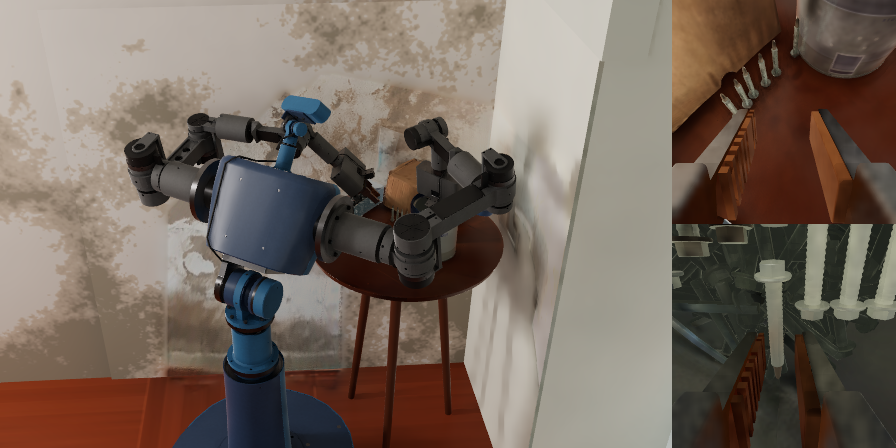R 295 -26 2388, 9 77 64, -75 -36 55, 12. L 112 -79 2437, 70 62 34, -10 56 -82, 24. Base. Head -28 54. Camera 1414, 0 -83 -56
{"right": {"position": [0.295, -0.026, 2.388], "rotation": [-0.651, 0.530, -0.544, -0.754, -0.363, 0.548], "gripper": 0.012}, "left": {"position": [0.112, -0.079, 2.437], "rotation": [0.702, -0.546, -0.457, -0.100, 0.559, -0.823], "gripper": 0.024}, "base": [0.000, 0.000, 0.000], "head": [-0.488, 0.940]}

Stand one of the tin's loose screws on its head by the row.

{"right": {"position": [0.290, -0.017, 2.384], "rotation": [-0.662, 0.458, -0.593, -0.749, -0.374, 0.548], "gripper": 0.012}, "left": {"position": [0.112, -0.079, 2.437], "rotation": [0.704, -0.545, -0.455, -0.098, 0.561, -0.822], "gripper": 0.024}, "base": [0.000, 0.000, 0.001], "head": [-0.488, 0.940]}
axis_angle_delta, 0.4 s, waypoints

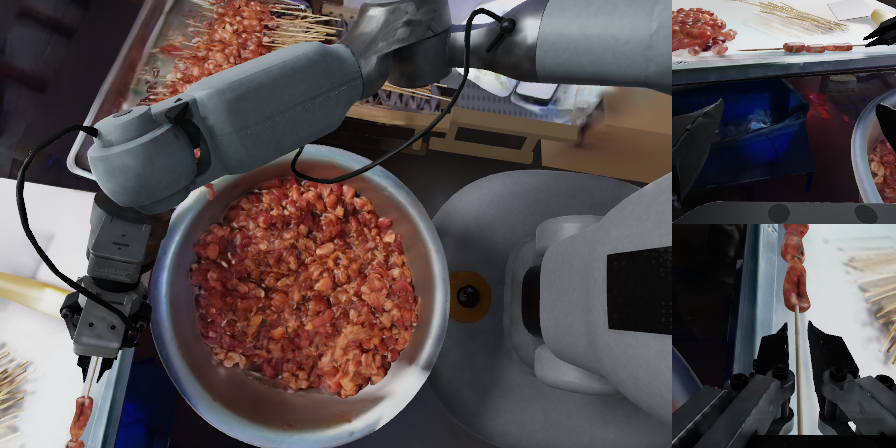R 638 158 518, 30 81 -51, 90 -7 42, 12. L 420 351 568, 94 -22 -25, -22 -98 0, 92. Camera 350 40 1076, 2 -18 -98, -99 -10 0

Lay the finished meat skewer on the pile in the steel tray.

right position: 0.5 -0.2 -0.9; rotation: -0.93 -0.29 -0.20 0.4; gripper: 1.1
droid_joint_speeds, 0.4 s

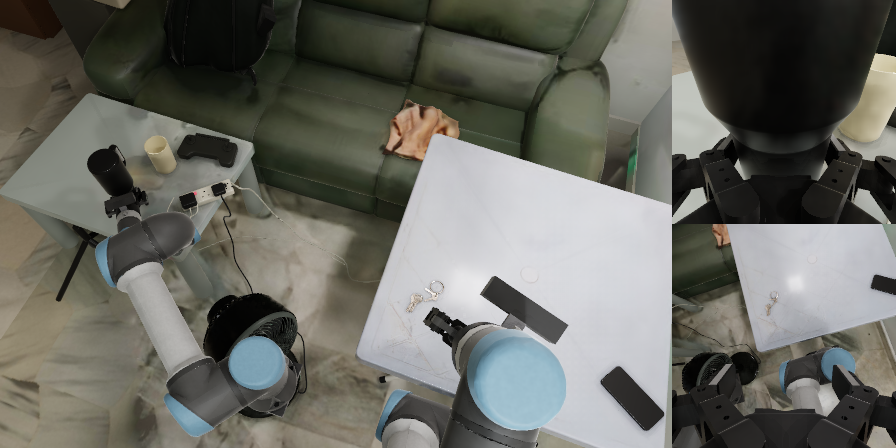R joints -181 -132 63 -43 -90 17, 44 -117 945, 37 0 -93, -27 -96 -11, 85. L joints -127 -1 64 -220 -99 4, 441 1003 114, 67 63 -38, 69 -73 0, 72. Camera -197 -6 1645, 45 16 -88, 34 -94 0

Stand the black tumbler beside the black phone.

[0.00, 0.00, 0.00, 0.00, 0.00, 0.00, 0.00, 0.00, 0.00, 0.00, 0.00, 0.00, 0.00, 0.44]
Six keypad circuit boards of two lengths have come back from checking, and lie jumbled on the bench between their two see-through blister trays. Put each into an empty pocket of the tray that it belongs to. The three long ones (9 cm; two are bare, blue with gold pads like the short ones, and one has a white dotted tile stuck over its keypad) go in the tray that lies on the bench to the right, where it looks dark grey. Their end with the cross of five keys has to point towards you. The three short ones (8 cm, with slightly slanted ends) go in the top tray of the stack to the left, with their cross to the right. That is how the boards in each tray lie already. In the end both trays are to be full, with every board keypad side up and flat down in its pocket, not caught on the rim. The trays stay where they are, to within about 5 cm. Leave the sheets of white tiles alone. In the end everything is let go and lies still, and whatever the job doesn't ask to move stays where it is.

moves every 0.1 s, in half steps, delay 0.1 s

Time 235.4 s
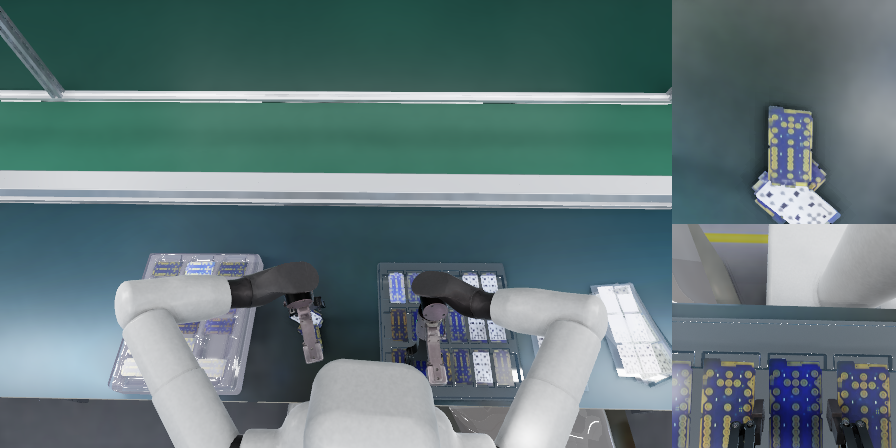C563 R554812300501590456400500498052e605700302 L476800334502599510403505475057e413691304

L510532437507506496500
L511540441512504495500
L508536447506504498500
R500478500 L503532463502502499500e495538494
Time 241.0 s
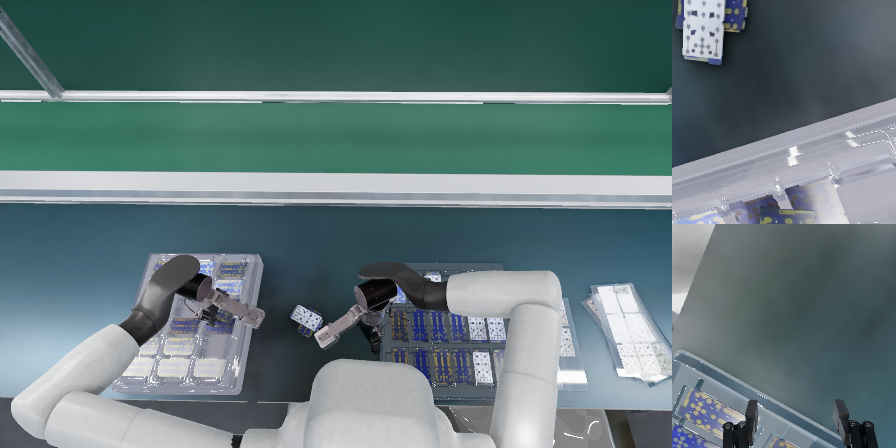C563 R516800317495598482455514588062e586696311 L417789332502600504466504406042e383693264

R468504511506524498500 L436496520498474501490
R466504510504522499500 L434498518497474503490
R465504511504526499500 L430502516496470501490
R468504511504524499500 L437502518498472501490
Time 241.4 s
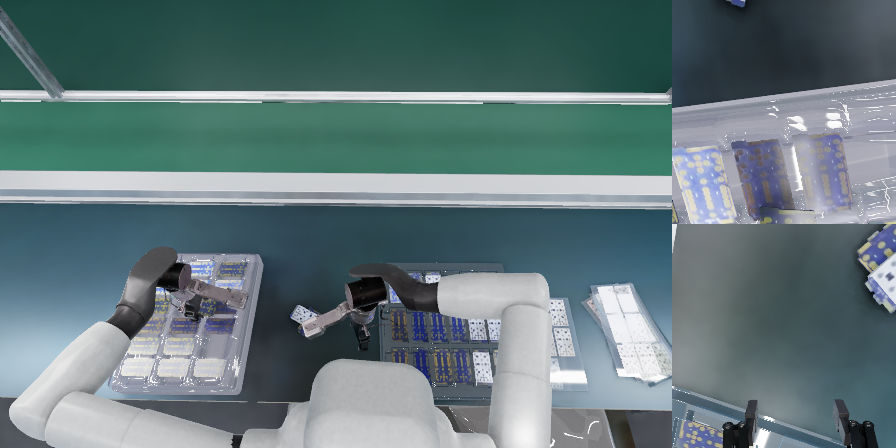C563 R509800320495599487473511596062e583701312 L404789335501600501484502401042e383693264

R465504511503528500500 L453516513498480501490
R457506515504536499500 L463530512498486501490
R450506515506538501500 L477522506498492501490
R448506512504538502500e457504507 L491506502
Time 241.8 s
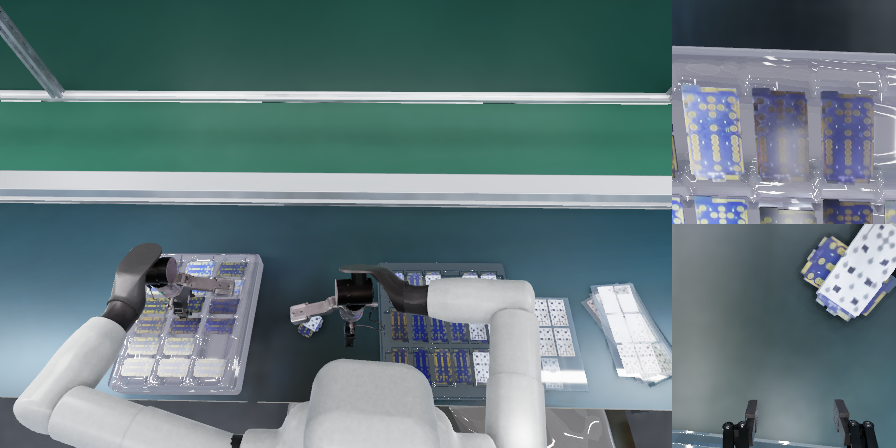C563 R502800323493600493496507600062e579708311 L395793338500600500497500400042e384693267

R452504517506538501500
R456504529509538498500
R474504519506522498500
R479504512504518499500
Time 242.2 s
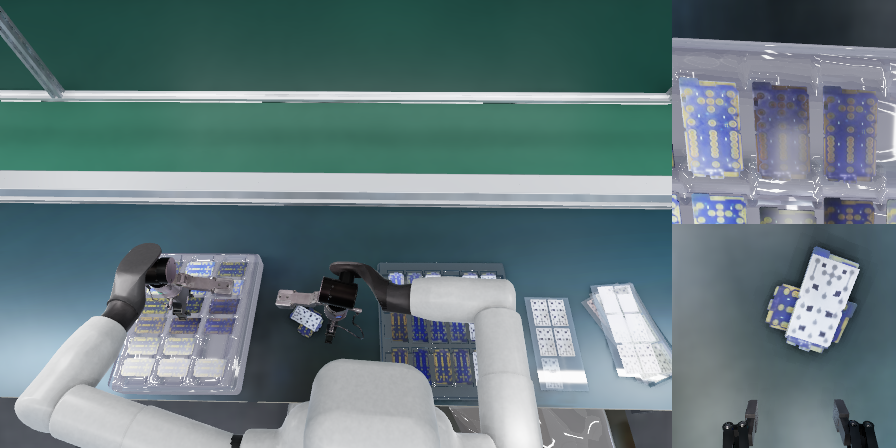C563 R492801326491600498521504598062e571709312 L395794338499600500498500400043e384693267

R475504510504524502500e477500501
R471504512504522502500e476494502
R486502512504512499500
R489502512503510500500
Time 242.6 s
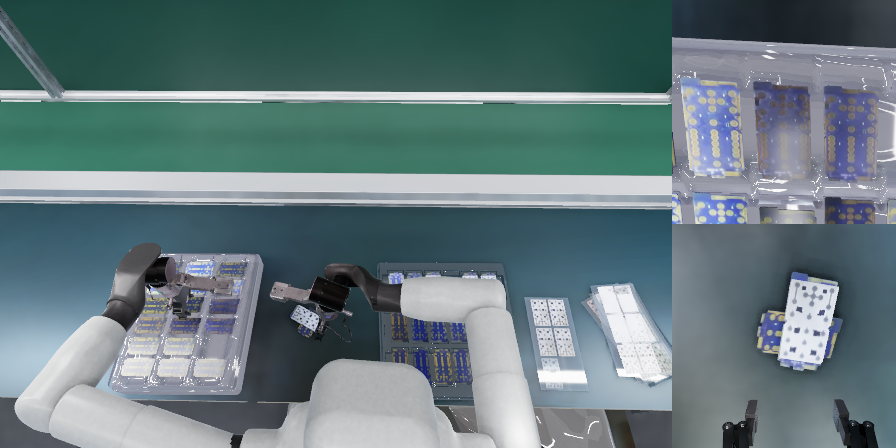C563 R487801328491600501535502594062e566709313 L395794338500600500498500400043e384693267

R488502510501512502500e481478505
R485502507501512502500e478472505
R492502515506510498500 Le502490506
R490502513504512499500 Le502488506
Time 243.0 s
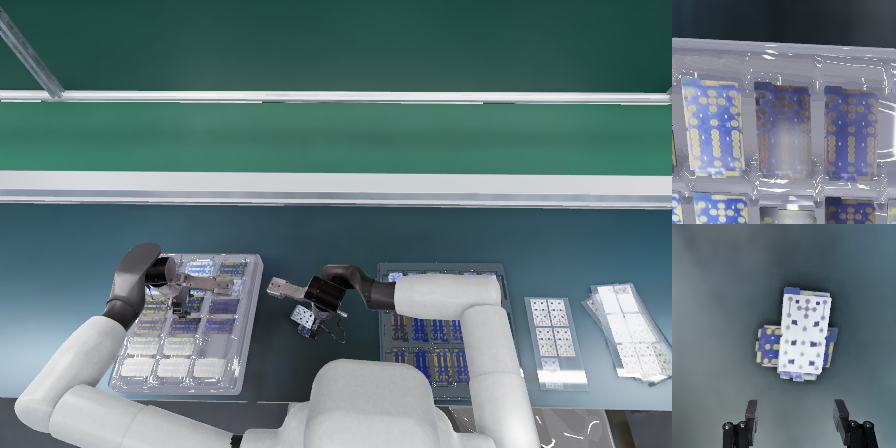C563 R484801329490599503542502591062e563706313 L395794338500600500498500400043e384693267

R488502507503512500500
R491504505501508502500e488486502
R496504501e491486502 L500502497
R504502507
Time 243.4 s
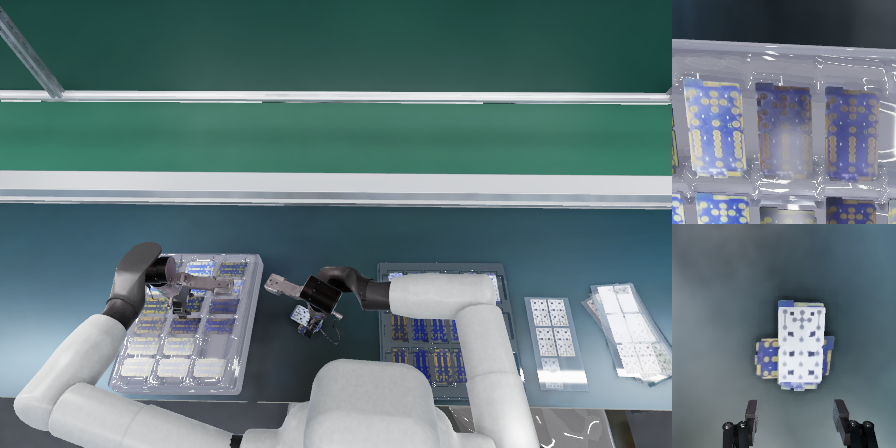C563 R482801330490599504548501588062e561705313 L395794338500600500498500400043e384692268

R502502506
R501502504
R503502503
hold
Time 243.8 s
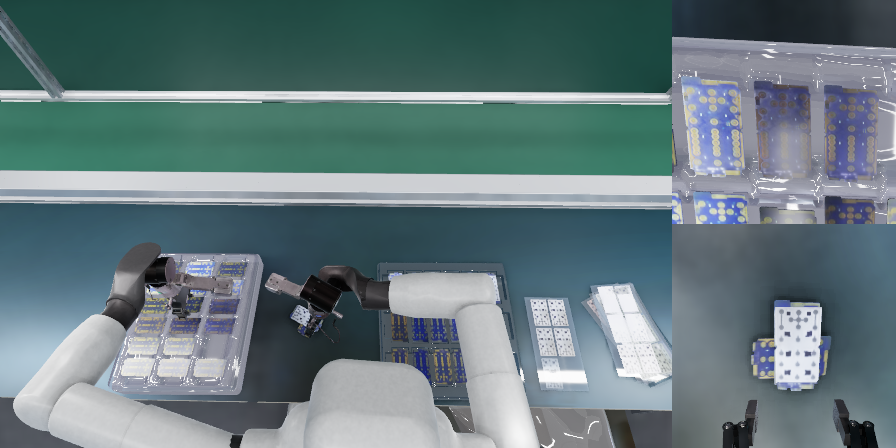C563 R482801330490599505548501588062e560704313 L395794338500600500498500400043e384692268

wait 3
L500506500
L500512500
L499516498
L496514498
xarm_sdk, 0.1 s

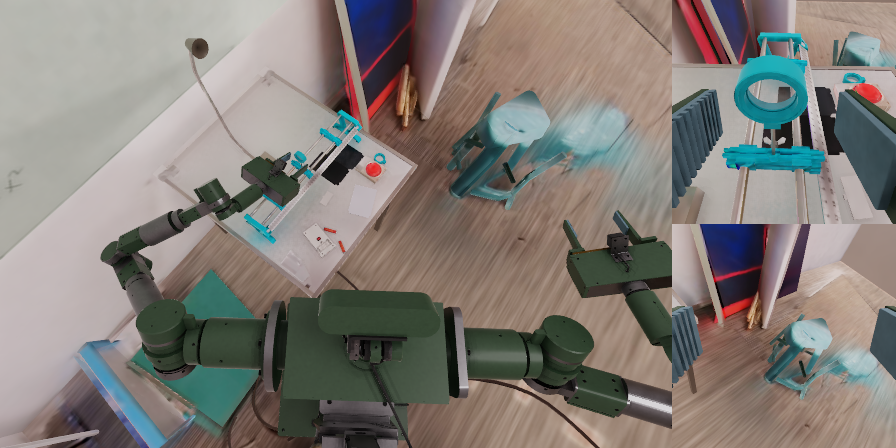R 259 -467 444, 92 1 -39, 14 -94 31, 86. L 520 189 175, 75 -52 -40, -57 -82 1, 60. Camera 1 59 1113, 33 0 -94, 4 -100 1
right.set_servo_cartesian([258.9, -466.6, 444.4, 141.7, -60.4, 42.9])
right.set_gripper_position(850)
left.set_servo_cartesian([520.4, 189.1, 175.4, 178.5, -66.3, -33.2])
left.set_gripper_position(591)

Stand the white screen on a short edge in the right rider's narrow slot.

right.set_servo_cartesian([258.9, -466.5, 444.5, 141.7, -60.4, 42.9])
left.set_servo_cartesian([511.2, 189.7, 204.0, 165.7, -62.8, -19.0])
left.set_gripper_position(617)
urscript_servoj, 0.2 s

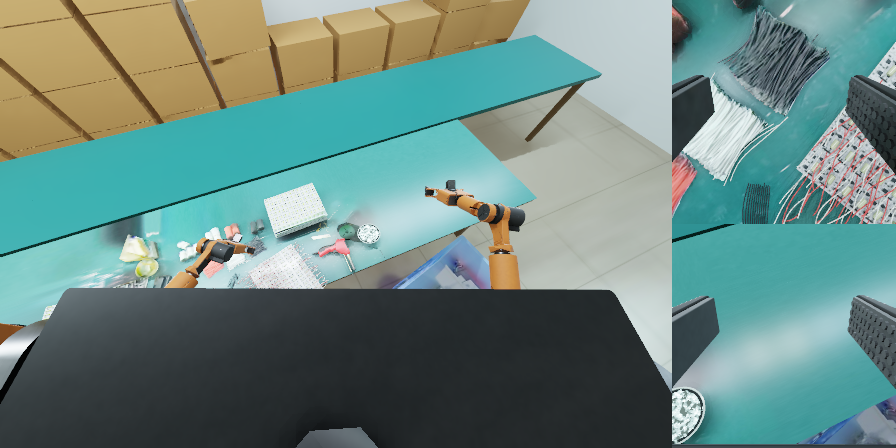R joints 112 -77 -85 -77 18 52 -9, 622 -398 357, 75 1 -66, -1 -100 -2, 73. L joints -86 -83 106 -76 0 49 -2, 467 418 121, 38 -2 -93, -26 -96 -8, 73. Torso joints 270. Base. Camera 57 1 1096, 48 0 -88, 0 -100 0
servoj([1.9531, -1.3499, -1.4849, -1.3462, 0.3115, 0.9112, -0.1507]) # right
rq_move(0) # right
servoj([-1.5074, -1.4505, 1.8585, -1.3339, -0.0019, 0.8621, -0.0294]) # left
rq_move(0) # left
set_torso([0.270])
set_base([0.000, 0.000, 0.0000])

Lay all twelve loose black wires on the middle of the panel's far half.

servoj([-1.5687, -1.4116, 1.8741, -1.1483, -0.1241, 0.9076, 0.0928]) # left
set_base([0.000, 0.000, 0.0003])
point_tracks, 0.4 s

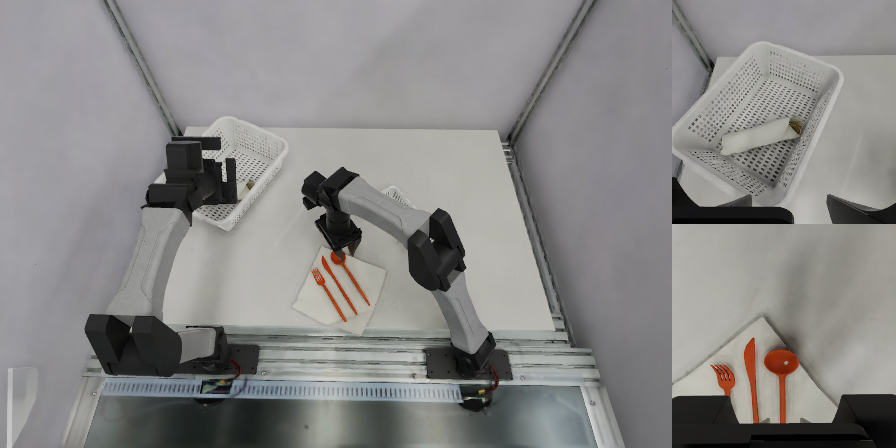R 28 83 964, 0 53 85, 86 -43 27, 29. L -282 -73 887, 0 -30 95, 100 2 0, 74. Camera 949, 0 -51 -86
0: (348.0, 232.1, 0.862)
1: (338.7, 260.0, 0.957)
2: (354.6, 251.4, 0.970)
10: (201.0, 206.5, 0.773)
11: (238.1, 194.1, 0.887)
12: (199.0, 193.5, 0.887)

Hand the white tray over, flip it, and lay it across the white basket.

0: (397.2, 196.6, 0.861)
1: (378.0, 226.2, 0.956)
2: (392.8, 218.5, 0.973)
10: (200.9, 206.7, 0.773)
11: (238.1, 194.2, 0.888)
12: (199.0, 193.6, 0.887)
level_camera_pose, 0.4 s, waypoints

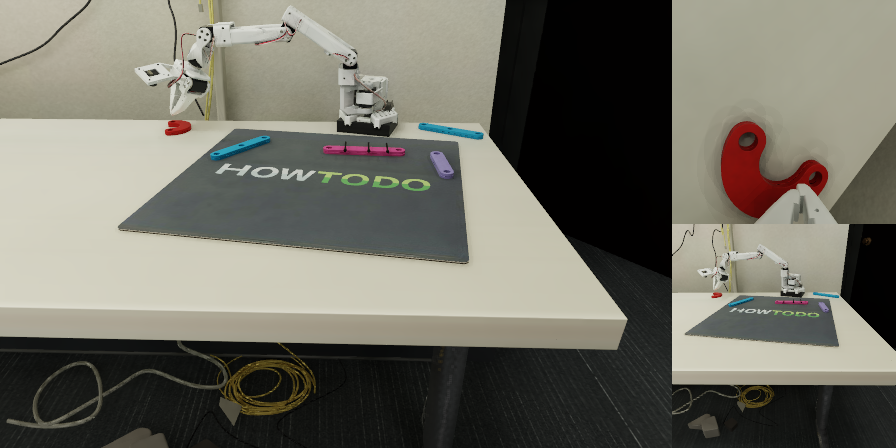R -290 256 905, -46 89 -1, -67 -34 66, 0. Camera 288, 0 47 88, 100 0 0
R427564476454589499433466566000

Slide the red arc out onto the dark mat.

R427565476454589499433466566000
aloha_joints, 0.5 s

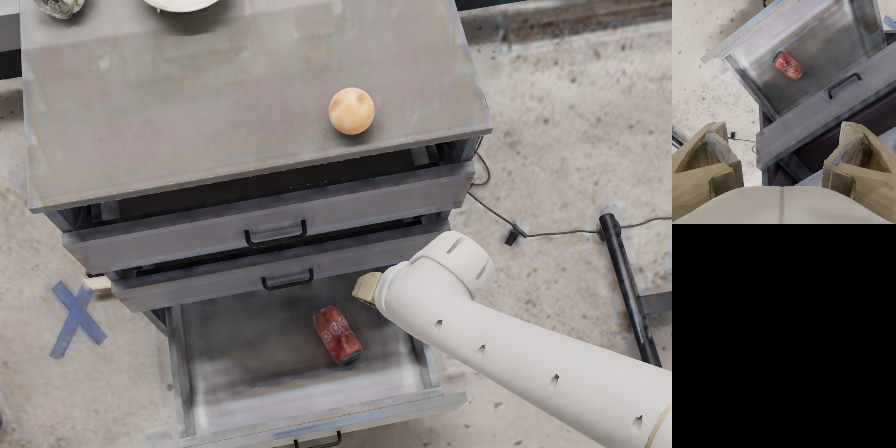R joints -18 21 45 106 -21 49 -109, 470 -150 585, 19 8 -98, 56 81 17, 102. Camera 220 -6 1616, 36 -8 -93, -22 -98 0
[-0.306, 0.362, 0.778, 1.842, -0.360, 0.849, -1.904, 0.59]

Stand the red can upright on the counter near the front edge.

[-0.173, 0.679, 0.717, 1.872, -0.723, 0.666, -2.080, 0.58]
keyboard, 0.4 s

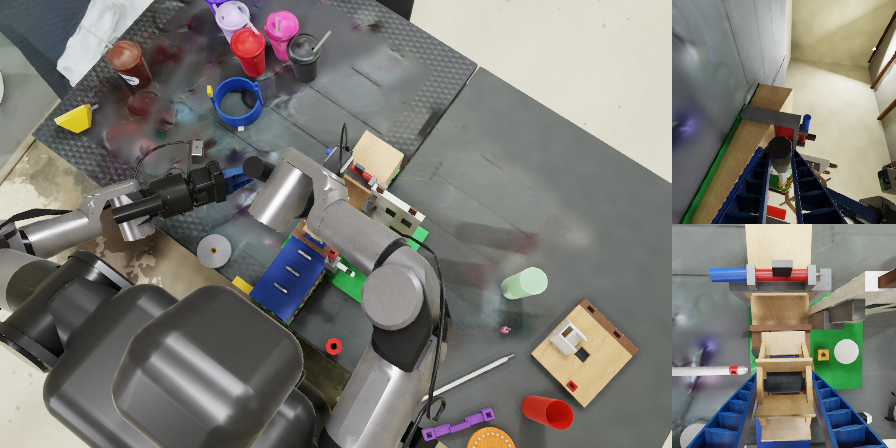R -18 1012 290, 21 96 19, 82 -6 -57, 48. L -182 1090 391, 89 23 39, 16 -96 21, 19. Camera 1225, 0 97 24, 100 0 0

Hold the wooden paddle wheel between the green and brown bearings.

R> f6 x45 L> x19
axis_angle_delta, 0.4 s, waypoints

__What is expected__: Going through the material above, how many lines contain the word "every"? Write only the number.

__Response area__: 2